南向き住戸は、夏は涼しく冬は暖かい――住宅広告でよく目にするフレーズだ。
一方で、西向きや東向きの住戸は、夏は暑く冬は寒いと言われる。実際どうなのか。
自分自身、幼少期を西向きの子ども部屋(戸建て)で過ごした経験がある。あのクレージーな西日の威力は、今でも鮮明に記憶に残っている。
では、夏の西日はどれほど暑いのか。その正体をデータであぶり出してみたい。
日射量をどう測るか
日射量の可視化には、NEDO(新エネルギー・産業技術総合開発機構)が無償公開している「WEB版日射量データベース閲覧システム」を使った。
中でも「年間時刻別日射量データベース(METPV-20)」は、太陽光発電の発電量予測やシステム設計の精度向上を目的に開発された信頼性の高いデータベースだ。
「東京」(アメダス地点名)の「平均年」における水平面全天日射量を調べると、6月26日が年間で最も多いことが分かる(次図)。

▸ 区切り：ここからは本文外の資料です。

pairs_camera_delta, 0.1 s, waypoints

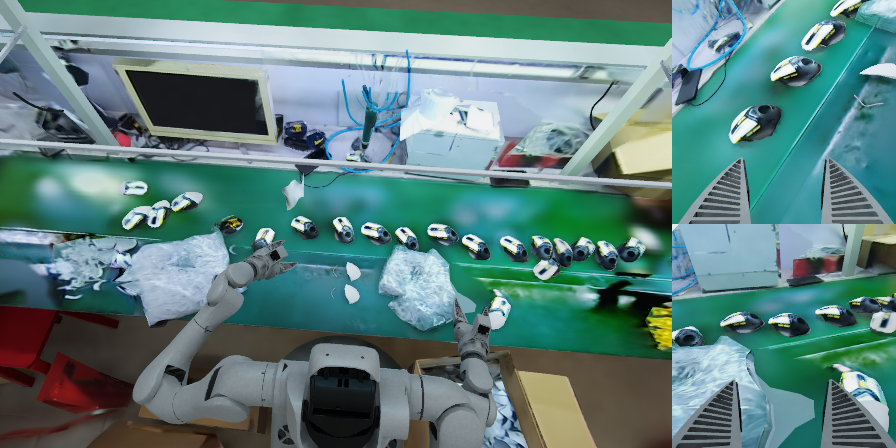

日射量のピークは6月だが、気温のピークは7月・8月にずれ込む。理由は、地表や海が受けたエネルギーを蓄積し、時間差で気温が上昇するためだ。だから、6月よりも7月・8月の方が暑いのだ。
今回は、「東京」「平均年」「6月26日」の壁面日射量を方位別に可視化した。その結果、西側壁面の日射量は16時にピークを迎えることが分かった(次図)。

夏の西日はなぜこれほど暑いのか
同じように北壁面、東壁面、南壁面の日射量も計算し、1枚のグラフにまとめてみた(次図)。
興味深いのは、天空放射が日没後もかなり残っている点だ。直達日射がなくなっても、壁面はまだ熱を受け続けている。そして、特に西壁面のコンクリートは、日中に蓄えた熱を夜間もじわじわと室内へ放出し続ける。これが「夜になっても部屋が暑い」現象の正体だ。

ところで、東壁面も西壁面と同程度の日射量を受けているのに、なぜ「西日」の方が圧倒的に暑く感じるのか。
理由は明快だ。午後は気温がすでに高く、地面や建物が十分に熱を蓄えている。そこに西日が追い打ちをかける。つまり、日射量そのものに加え、環境全体の熱がピークに達するタイミングで西日が差し込むから、体感的な暑さも最大化するのである。
最後まで読んでくれたあなたは、もう「西日」の正体を知っている。マンション選びを考えるとき、ぜひこのデータを思い出してほしい。